172.105.110.211 - - [29/Jul/2023:10:26:07 -0700] "\x09\x12;Bo3\xA2D\xFD\x01\x86si=\xAE\x12\xBB\xC6\x19\xFD\x1A:\xF3\x11\xC9\xAE\xDA<0\xBC8\x81\x9E\x00\x0F\xCAN\xFB\x05\xC6\xDE\xB7<oN\x01\xA2\x87\x82\xF5/\x8E\xED*\x1F\x0E\xB7C\x0C\xA04]\xBD\x80PVf\x1A\x11\xAF\xF5\xC8\xA3\x16+b\xB1\xD7" 400 157 "-" "-"

If you add the grok pattern to the nodes within the default nginx parser it will be treated in that order so if it pass first or second then it wont go to last which would be your catch all.

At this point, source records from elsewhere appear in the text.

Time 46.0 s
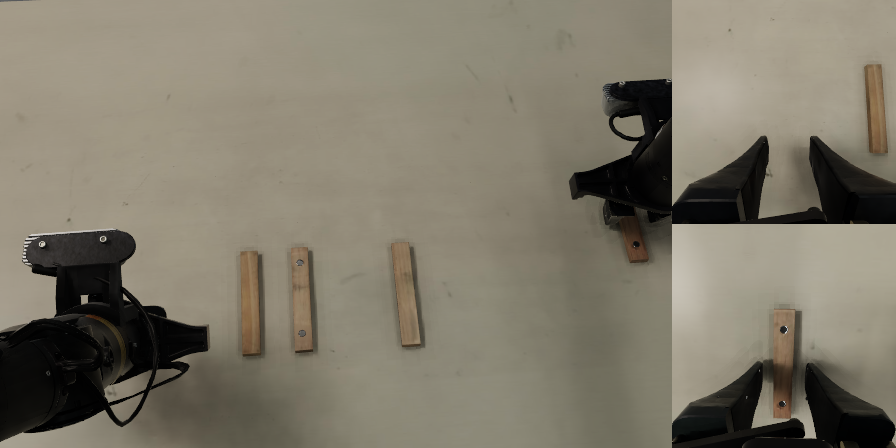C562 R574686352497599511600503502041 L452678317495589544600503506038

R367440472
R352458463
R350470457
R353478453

That’s great. It worked perfectly, thanks! I added a node to detect generic requests and an accompanying scenario. Here’s the node, in case it helps anyone else:

  - grok:
      pattern: '(%{IPORHOST:target_fqdn} )?%{IPORHOST:remote_addr} - (%{NGUSER:remote_user})? \[%{HTTPDATE:time_local}\] "%{DATA:request}" %{NUMBER:status} %{NUMBER:body_bytes_sent} "%{NOTDQUOTE:http_referer}" "%{NOTDQUOTE:http_user_agent}"( %{NUMBER:request_length} %{NUMBER:request_time} \[%{DATA:proxy_upstream_name}\] \[%{DATA:proxy_alternative_upstream_name}\])?'
      apply_on: message
      statics:
        - meta: log_type
          value: http_malformed-log
        - target: evt.StrTime
          expression: evt.Parsed.time_local